The fossils were 19 million years old, 16 centimetres long, and in 2008 had been prised from a riverbank near St Bathans in Central Otago—the largest individual fossils recovered from the site since excavations began in 2001.

Earlier this year, Mather took them out of the bag one by one, and laid them on the bench alongside the other eagle and hawk bones she was studying.
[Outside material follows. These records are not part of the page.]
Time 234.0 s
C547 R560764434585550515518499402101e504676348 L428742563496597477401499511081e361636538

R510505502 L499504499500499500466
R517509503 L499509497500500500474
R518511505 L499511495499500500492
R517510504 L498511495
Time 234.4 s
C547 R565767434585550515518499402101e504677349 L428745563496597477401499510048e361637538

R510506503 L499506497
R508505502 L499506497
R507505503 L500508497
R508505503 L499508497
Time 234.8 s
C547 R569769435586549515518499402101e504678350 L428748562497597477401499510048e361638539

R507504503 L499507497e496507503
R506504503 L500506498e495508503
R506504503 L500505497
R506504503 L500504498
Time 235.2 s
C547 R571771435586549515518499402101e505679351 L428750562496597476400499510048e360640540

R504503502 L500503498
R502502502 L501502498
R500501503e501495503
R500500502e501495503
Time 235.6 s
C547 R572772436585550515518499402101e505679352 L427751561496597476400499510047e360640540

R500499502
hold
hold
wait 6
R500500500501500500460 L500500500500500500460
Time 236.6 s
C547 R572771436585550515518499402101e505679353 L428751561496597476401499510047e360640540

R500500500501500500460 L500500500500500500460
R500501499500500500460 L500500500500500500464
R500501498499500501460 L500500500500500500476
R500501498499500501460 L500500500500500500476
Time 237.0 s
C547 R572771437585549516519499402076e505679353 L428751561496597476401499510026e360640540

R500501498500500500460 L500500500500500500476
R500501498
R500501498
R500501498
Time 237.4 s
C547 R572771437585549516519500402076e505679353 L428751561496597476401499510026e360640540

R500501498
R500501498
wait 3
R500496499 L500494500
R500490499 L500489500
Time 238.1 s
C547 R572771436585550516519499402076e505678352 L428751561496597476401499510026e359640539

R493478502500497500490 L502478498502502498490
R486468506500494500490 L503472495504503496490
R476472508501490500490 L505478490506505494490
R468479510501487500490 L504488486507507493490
“Straight away I thought, it’s a big bird—but it’s not an eagle,” she says. The lower ends of the bones were missing a feature that all eagles have, and she had just spent a year training herself to spot a raptor bone at a glance, “so I could see right away that it was something else, but I had no idea what.”

She showed her supervisor at Flinders, Trevor Worthy. They were both stumped. Maybe an adzebill, they thought? Worthy, a New Zealand palaeontologist known as ‘Mr Moa’ for his pioneering research on extinct birds, took the bones away for a closer look.

“He came back a few days later and said, ‘It’s a parrot’,” says Mather. “It took us all by surprise. We really weren’t expecting a giant parrot.”

The new species was described by Worthy and co-authors from the University of New South Wales and Canterbury Museum in Biology Letters this week. They named it Heracles inexpectatus after the muscled Greek hero and the unexpected nature of the find.

Worthy suspects Heracles is a super-sized member of the family of New Zealand parrots that includes the present-day kākāpō, kākā, and kea. At nearly a metre high and up to seven kilograms, it weighed twice as much as a kākāpō—which has been knocked off its perch as the heaviest known parrot.

“It’s exciting—something that’s quite unique,” says Jamie Wood, an extinct-bird researcher at Manaaki Whenua Landcare Research in Christchurch, who was not involved in the study.

Palaeobiologist Trevor Worthy excavates fossils from a riverbank in St Bathans, Central Otago, where the giant-parrot fossils were found.
Palaeobiologist Trevor Worthy excavates fossils from a riverbank in St Bathans, Central Otago, where the giant parrot fossils were found.

“Every fossil parrot that’s been found so far is smaller than a kākāpō, yet this was twice the size. It’s just another fascinating insight that the St Bathans fauna has given us. It seems like everything that comes out of there is a surprise, and rewrites a bit of what we know about New Zealand’s past.”

Aotearoa has long been known as the epitome of ‘island gigantism’ in birds—the phenomenon where animals isolated on islands evolve over time to an abnormally large size. But most islands have just one or two bird behemoths. New Zealand has—or had—nine species of moa, two giant swans, two giant geese, giant rails, human-sized penguins, the world’s largest harrier and largest eagle.

Now we know that we had the largest parrot, too—or, at least, an ex-parrot.